Quant à la direction de la Cello, son harcèlement permanent à mon
égard et ses nombreuses lettres recommandées, ont provoqué tant de
débrayages qu’elle a été affectée dans un bureau au siège de la société
à Paris, pour être rapidement mise en préretraite.
Conférence de presse, en 1982, pour la défence
de la Cello.On reconnait Georges trébot, 4e à partir de la gauche, à
coté de Guy Sénécal, maire d'Arques la Bataille dpuis 1971.
Quant à celles et ceux qui disent qu’aujourd’hui tout est repris (sous entendu, « à quoi ça a servi de se battre », ou bien « que font les organisations syndicales »), les conquêtes de 1971, 1980 et 1983 à la Cello prouvent tout à fait le contraire :
En 1980 :
En 1983, la décision d’implanter l’usine Toshiba à Dieppe (40%
Rhône-Poulenc, 60% Toshiba), pour y fabriquer des photocopieurs,
permettant d’absorber les personnels Cello sur des fabrications en
déclin,
Rassemblement
devant l'entrée de l'usine en 1988. On reconnaît Didier Marchand à côté
de Guy Sénécal, Photo Bertrand Legros pour l'Avenir de Seine-Maritime
Pour ceux qui disent « ça ne peut plus durer », « ça va péter », « quand ils (les travailleurs) en auront marre ils descendront dans la rue »,
Pour ceux qui attendent le lendemain du grand soir (pendant ce temps les mesures anti-sociales tombent et le capital continue de s’enrichir) les expériences vécues à la Cello, comme ailleurs, en mai-juin 68 et dans les 15 années suivantes, démontrent que rien ne tombe du ciel, qu’il n’y a pas de fatalité et pas d’illusions à se faire.

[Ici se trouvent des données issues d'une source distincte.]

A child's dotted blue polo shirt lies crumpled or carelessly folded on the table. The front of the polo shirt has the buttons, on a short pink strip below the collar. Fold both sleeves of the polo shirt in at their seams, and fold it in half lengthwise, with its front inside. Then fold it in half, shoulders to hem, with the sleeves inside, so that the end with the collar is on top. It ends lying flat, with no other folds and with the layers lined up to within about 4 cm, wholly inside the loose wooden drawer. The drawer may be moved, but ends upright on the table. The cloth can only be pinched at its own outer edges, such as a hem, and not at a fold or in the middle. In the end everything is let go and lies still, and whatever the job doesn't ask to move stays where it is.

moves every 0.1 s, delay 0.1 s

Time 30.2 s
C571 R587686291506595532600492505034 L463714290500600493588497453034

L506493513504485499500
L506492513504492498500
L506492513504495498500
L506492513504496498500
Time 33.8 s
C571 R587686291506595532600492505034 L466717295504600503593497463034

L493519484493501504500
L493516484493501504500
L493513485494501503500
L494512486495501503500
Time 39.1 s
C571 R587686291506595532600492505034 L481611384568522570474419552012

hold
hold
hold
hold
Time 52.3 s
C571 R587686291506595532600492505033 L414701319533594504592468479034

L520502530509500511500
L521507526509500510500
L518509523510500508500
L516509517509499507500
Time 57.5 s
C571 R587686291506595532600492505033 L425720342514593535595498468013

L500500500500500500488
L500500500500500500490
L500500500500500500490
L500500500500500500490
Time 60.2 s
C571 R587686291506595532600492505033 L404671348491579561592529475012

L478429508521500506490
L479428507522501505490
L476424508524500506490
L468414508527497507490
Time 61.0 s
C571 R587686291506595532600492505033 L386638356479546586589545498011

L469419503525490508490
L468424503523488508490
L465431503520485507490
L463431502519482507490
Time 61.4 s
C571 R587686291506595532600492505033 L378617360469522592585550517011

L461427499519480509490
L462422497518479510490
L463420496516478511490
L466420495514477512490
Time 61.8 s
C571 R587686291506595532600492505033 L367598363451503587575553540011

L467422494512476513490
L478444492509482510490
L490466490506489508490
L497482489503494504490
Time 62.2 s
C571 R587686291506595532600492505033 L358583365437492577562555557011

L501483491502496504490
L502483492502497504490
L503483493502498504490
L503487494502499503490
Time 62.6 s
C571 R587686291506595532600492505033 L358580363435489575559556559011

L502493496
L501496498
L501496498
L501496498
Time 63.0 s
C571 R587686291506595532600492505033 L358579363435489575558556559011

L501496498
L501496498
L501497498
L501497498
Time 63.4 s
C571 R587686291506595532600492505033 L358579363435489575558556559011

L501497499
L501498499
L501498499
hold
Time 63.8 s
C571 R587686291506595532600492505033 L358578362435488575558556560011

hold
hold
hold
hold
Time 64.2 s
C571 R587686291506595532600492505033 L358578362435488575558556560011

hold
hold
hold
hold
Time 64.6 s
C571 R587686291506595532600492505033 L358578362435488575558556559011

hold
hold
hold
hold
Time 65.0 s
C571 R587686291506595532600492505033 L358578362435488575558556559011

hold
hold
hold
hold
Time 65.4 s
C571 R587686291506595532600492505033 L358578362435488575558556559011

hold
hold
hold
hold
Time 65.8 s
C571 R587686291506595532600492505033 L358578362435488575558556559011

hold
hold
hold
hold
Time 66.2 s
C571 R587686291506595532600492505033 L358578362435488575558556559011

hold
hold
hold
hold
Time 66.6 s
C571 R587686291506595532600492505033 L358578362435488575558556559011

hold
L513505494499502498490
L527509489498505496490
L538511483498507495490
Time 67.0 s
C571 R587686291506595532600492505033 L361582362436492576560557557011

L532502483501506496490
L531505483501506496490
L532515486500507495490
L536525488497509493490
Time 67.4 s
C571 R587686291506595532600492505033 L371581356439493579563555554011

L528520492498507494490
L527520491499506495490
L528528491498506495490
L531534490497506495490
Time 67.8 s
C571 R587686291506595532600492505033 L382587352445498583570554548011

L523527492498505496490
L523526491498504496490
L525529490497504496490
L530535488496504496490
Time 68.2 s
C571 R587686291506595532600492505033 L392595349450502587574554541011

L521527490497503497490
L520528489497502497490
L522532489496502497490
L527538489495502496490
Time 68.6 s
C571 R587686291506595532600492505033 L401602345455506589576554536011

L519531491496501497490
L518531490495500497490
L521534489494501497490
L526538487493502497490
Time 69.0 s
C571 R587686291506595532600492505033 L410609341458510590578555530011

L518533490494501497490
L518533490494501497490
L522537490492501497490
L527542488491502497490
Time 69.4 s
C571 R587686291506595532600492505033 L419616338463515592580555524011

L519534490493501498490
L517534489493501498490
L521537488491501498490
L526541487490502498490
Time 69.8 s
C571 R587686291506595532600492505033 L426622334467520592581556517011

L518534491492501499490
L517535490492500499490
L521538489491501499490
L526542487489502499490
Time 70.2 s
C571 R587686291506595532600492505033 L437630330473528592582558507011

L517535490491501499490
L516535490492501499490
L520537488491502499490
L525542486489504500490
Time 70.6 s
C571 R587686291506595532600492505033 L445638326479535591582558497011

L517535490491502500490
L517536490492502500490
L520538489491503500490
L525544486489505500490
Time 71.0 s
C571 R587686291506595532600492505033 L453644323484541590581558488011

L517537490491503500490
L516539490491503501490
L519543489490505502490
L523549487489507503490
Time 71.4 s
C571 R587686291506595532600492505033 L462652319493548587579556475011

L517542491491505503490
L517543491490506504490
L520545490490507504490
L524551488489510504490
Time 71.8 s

Que les choses ne viennent pas toutes seules, ni du jour au lendemain.
C’est la lutte des classes, la classe des exploités contre la classe des exploiteurs. La barrière qui les sépare ne bouge en faveur de l’un ou de l’autre qu’en fonction des rapports de forces. En mai-juin 68 elle a bougé dans le sens des travailleurs. D’où la nécessité, aujourd’hui comme hier, d’être des rassembleurs et d’agir ensemble ; c’est aussi simple que ça.